Наша нотная система состояла из трех знаков: волна — это нечто долгозвучащее, точка — отрывистое и еще что-то третье — среднее между волной и точкой. Еще у нас был прием «до последнего зрителя» — я призывал группу выходить на сцену и с нее не сходить, пока не уйдет последний зритель. Играть надо было максимально красиво и максимально уродливо. У нас была брасс-секция — два геликона, саксофон, тромбон, а я играл на ударных и перкуссии и одновременно дирижировал. Просил переключаться с точки на волну. Группа «Дзю Ом» нужна была для анархического врывания в пространство: «А вот и мы — здрасьте. Звать нас никто, но мы вас будем грызть до скрежета зубовного». Это хороший очень прием. Я всей молодежи обосранной и бедной советую: ребята, работайте со своими амбициями, но только талантливо.

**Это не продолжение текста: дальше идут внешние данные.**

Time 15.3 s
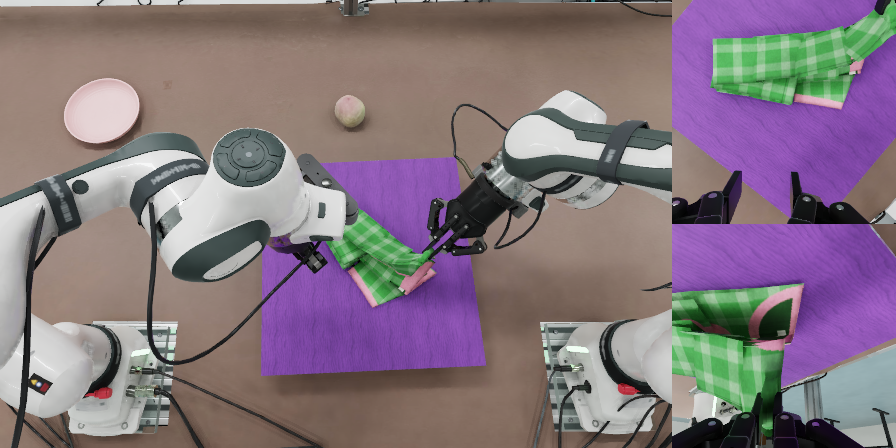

Когда меня спрашивают: «Чем ты по жизни занимаешься?» — я отвечаю: «Я издаю звуки».

Например, мы врывались на фестиваль «Альтернатива», который покойная Таня Диденко делала. Там в зале кто-то блям-блям-блям-блям-блям-блям играет Фелдмана, а мы в коридоре дудим-пердим, издаем додекафонические звуки, играем свои точки, и волны, и что-то третье. Нас оттуда выгоняли — были драки, все это сопровождалось радостной динамикой. Но после одного из таких выступлений мне Таня Диденко сказала, что это был один из лучших концертов в ее жизни.

Так мы в своем псевдоавангардном академизме достигли каких-то высот, нас стали звать на фестивали. Вдруг появилась баронесса из Сирии и говорит: давайте вы будете у нас выступать в каких-то холлах. До Сирии мы не доехали, но доехали до какого-то фестиваля в Берлине. Я просил своих друзей изготавливать самодельные инструменты — у нас были гигантские трембиты и ударные установки из фанеры, мощные вещи. Вот такой был авангард.

В мастерскойВ мастерской© 2020, Marinesca

— По описанию чем-то напоминает «Поп-механику» Сергея Курехина — он, кстати, тоже работал с психами. Тебе доводилось с ним пересекаться?

— Да, мы с ним познакомились очень нежно — в галере покойного Натана Федоровского в Западном Берлине. Он приехал на Hansa Records писать какой-то саундтрек, и мы оказались соседями по Груневальду. Они жили на Кёнигсаллее, а я жил на Хёманштрассе — у меня была резиденция там, в доме основателя Музея Берлинской стены Райнера Хильдебрандта. Мы с Курехиным провели, не разлучаясь, двое суток. Я ему показывал свой Берлин, он мне — свой. Обсуждали пластинки. Потом мы с ним пересекались несколько раз в России на каких-то концертах. Сережа открытый был человек и очень талантливый. Постоянно фантазировал и что-то напевал.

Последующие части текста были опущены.